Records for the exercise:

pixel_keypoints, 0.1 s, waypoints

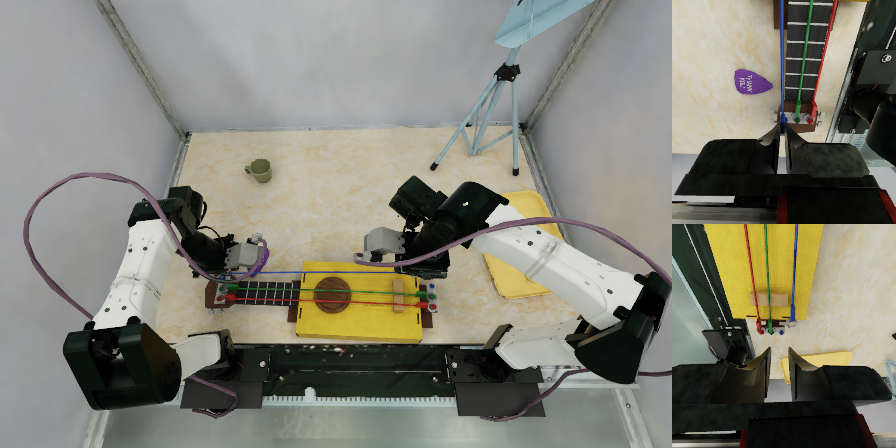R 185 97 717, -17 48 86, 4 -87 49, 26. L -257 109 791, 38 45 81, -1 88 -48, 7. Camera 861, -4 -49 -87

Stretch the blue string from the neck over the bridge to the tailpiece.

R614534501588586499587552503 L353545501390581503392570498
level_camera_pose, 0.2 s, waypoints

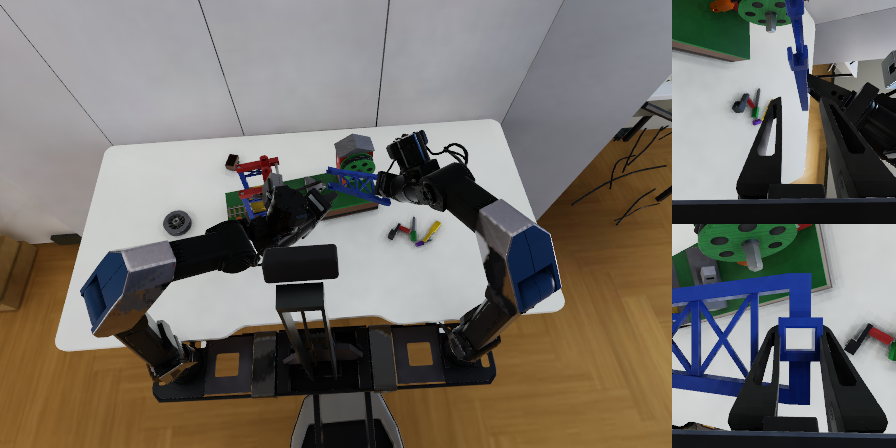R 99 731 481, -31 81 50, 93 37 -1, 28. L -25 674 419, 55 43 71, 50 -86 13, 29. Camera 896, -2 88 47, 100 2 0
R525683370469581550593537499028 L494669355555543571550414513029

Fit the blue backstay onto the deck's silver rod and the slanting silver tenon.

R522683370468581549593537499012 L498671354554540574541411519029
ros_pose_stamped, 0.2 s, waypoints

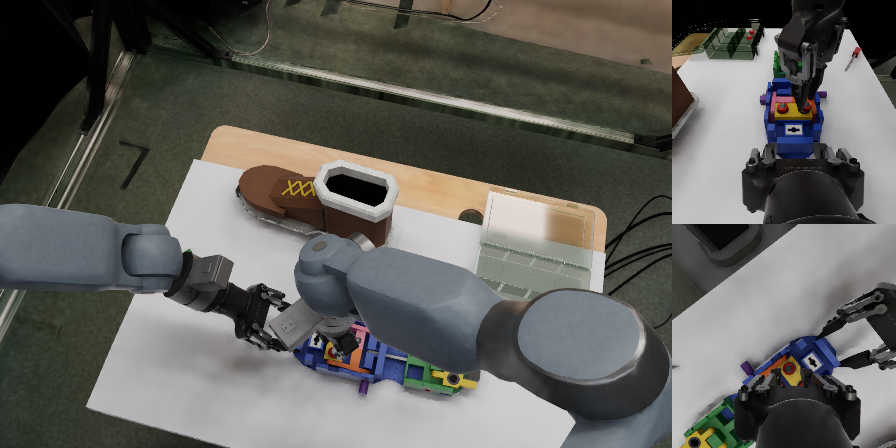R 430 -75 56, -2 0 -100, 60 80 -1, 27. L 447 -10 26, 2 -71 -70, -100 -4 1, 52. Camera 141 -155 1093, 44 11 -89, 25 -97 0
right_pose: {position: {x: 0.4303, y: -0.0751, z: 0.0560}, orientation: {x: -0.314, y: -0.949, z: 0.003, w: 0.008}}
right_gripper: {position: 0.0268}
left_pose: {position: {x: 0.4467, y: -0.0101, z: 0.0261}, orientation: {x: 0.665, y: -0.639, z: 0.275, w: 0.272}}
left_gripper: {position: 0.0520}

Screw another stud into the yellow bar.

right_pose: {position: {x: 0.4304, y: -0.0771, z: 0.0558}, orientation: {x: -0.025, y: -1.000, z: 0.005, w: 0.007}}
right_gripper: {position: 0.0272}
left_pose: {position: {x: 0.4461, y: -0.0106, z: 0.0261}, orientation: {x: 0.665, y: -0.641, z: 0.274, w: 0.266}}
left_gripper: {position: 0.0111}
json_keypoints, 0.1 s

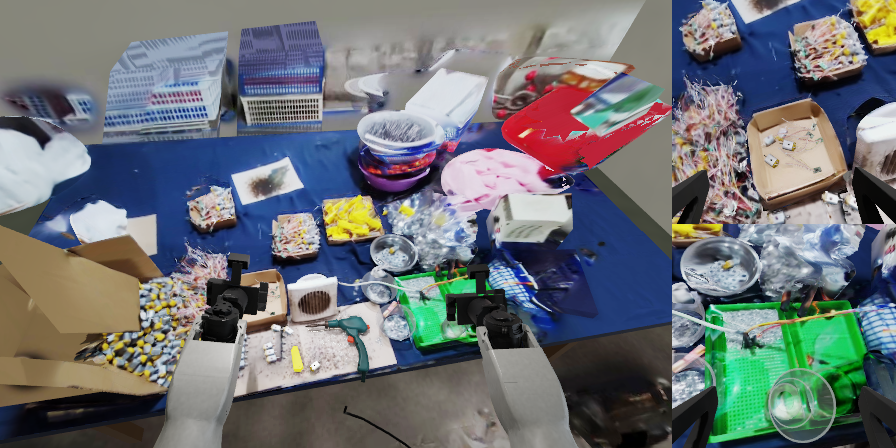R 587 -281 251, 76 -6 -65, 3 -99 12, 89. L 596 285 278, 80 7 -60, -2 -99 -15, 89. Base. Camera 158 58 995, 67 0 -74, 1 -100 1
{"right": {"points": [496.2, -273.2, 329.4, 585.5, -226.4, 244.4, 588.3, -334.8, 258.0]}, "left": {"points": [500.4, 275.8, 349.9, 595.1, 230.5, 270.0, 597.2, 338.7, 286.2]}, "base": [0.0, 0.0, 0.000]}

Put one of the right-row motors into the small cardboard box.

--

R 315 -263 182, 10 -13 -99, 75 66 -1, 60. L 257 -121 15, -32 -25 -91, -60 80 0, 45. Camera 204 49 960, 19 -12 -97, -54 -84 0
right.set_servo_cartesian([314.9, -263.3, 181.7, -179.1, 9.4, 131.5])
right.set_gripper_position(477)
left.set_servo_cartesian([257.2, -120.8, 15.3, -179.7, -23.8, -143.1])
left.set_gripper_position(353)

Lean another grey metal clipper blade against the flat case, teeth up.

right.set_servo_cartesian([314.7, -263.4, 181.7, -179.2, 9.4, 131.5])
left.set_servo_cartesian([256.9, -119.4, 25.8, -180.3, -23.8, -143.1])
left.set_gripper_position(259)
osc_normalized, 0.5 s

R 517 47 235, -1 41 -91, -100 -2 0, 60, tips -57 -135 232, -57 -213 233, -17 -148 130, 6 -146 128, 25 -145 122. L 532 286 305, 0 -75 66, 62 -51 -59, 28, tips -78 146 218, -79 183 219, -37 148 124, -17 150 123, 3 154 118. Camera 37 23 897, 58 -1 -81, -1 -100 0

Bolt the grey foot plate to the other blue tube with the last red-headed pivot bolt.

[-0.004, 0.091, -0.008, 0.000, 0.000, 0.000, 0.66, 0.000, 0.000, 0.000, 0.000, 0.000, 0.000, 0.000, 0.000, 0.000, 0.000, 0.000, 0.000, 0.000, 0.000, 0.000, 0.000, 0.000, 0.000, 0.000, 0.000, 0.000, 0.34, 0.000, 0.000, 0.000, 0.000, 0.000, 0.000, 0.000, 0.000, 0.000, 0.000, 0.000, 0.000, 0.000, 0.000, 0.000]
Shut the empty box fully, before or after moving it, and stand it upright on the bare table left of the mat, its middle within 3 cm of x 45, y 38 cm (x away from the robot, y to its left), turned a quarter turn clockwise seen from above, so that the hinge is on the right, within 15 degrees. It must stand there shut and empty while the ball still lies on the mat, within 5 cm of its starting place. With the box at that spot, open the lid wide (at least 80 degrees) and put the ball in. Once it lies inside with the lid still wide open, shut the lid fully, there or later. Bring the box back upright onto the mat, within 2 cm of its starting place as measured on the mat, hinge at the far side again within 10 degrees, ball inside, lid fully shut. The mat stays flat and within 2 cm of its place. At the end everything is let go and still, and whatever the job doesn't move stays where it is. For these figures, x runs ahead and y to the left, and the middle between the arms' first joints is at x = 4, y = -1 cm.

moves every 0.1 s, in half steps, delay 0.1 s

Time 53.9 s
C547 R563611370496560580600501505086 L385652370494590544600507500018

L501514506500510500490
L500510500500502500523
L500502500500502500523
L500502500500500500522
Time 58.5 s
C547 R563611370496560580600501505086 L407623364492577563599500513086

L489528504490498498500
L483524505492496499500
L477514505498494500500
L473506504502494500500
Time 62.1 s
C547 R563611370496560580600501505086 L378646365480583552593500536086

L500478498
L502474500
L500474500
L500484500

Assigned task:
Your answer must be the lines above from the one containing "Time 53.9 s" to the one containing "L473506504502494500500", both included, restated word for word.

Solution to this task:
Time 53.9 s
C547 R563611370496560580600501505086 L385652370494590544600507500018

L501514506500510500490
L500510500500502500523
L500502500500502500523
L500502500500500500522
Time 58.5 s
C547 R563611370496560580600501505086 L407623364492577563599500513086

L489528504490498498500
L483524505492496499500
L477514505498494500500
L473506504502494500500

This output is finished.